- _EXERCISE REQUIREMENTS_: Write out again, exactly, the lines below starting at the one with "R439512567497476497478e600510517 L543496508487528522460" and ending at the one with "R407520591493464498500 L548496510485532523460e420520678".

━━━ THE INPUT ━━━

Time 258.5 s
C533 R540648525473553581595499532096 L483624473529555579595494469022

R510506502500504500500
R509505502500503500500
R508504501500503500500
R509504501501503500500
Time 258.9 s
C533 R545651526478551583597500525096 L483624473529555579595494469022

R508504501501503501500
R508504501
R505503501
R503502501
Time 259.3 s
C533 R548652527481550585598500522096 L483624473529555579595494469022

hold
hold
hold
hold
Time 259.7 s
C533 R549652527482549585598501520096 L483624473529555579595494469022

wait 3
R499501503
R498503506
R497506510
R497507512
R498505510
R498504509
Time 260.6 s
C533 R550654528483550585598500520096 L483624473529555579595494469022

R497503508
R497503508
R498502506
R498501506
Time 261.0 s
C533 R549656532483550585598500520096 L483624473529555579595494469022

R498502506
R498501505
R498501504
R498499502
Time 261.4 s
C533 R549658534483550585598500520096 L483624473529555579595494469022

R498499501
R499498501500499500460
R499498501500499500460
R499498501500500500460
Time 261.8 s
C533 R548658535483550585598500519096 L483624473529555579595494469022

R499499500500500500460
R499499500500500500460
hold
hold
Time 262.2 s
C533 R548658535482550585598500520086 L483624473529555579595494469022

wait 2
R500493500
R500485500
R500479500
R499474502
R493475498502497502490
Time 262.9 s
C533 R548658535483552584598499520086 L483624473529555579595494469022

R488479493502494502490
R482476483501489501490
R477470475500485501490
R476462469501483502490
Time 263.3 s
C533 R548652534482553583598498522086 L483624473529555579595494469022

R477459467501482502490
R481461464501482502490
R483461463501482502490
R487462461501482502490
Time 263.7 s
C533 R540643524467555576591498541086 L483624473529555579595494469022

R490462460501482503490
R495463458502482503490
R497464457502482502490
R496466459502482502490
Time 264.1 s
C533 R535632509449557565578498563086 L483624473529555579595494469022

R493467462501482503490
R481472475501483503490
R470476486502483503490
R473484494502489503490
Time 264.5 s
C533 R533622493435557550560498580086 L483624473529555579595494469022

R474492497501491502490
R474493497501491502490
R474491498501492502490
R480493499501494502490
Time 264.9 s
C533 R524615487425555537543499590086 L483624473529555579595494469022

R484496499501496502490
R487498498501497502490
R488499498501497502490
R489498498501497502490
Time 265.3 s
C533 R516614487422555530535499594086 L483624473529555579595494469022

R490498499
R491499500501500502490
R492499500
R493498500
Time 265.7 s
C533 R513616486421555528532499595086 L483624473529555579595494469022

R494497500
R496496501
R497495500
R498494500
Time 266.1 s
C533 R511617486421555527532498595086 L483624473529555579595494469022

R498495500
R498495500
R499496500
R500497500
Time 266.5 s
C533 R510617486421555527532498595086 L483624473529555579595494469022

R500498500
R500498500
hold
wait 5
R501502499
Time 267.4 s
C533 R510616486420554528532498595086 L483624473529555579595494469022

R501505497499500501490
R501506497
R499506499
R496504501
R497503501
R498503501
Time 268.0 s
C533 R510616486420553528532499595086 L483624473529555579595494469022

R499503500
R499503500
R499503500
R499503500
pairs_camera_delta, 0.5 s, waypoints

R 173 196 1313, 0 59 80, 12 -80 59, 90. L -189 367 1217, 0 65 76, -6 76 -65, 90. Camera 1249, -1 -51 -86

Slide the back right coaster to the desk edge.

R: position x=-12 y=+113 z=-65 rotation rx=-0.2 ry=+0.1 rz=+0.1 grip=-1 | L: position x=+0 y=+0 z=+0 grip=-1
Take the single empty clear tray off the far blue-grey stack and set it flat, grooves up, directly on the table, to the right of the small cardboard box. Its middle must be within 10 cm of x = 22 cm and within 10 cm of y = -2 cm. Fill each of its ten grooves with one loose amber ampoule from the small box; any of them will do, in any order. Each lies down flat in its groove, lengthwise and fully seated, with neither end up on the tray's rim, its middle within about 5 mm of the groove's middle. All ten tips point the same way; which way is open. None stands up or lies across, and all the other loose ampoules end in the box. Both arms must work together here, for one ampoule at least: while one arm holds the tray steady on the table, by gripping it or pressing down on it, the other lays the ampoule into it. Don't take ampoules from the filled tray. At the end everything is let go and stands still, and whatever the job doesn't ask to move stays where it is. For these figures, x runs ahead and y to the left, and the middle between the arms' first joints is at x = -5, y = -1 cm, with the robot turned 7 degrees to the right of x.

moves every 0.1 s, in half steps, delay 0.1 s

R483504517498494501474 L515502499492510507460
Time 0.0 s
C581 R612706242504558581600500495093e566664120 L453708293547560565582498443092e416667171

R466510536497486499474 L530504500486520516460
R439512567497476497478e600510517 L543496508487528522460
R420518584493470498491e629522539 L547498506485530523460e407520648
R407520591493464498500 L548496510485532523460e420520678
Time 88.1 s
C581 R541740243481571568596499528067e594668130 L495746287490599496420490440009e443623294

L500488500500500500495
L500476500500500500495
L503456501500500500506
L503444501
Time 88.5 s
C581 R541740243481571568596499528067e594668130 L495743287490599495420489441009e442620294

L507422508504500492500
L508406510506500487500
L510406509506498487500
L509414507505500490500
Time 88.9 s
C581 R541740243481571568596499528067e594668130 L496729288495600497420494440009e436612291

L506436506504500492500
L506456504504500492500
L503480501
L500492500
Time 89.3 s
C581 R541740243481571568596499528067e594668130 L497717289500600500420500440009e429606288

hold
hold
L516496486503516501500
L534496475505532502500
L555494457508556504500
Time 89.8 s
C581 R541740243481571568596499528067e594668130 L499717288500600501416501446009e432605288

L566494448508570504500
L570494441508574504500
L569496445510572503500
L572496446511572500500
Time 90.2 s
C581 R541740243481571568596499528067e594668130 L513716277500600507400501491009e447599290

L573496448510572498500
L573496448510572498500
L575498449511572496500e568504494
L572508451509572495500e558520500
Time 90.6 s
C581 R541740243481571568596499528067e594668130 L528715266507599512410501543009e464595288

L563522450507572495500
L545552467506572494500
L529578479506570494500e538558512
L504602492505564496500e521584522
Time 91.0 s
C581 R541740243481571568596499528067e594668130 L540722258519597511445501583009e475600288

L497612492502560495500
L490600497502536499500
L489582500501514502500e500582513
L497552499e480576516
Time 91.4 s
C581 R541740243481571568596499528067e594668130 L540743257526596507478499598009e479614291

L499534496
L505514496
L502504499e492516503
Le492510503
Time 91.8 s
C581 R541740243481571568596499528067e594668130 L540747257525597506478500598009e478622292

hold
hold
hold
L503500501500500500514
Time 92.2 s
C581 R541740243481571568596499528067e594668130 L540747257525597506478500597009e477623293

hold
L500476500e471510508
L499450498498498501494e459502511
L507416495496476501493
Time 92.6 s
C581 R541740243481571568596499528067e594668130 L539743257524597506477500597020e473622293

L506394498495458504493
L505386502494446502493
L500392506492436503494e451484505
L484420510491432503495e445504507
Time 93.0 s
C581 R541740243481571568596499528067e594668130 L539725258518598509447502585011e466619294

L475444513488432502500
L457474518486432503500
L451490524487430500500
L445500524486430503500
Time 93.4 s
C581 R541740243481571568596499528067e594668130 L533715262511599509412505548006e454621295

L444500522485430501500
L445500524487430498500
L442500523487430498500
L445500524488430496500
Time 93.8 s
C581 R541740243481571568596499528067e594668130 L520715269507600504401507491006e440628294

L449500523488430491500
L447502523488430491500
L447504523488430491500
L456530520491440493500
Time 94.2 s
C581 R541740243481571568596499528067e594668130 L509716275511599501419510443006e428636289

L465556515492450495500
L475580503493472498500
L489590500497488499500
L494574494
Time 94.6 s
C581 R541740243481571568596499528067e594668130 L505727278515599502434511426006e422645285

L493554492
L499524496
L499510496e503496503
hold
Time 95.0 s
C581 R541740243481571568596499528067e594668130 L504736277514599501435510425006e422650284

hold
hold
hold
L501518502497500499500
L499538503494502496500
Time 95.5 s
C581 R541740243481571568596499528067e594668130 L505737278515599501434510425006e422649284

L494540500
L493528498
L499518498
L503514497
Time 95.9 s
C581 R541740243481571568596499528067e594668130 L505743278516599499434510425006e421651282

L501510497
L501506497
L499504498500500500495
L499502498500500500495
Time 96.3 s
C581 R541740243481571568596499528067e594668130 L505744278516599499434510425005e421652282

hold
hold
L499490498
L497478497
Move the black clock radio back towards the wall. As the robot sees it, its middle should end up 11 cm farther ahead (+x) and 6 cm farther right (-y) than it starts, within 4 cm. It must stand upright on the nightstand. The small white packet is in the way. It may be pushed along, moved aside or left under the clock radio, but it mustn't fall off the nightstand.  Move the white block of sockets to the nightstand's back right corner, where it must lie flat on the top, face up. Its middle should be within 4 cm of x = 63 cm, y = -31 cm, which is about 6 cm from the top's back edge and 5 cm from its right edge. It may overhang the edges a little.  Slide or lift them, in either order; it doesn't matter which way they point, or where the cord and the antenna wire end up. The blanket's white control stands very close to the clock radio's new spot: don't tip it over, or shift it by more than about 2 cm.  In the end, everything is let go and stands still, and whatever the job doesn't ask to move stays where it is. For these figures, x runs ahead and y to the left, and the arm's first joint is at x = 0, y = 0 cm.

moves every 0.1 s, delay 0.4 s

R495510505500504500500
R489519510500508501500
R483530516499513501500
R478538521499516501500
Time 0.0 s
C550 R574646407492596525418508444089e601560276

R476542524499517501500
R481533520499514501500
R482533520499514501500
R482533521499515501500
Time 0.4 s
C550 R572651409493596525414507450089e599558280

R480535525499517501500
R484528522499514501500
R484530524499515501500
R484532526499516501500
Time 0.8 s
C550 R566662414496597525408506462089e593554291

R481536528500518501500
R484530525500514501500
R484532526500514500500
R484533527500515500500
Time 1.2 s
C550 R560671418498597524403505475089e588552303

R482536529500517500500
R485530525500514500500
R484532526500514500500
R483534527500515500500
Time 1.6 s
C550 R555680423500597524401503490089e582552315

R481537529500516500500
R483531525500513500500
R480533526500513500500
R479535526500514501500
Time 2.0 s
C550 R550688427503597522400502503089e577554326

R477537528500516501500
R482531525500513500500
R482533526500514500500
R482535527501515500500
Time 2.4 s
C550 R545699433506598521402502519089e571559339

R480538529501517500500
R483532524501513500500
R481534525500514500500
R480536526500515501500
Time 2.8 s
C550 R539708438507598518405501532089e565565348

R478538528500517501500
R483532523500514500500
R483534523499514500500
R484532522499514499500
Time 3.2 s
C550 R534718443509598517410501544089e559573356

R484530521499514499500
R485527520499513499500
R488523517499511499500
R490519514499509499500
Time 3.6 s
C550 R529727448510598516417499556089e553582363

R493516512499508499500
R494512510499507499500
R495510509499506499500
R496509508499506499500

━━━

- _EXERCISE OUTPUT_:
R439512567497476497478e600510517 L543496508487528522460
R420518584493470498491e629522539 L547498506485530523460e407520648
R407520591493464498500 L548496510485532523460e420520678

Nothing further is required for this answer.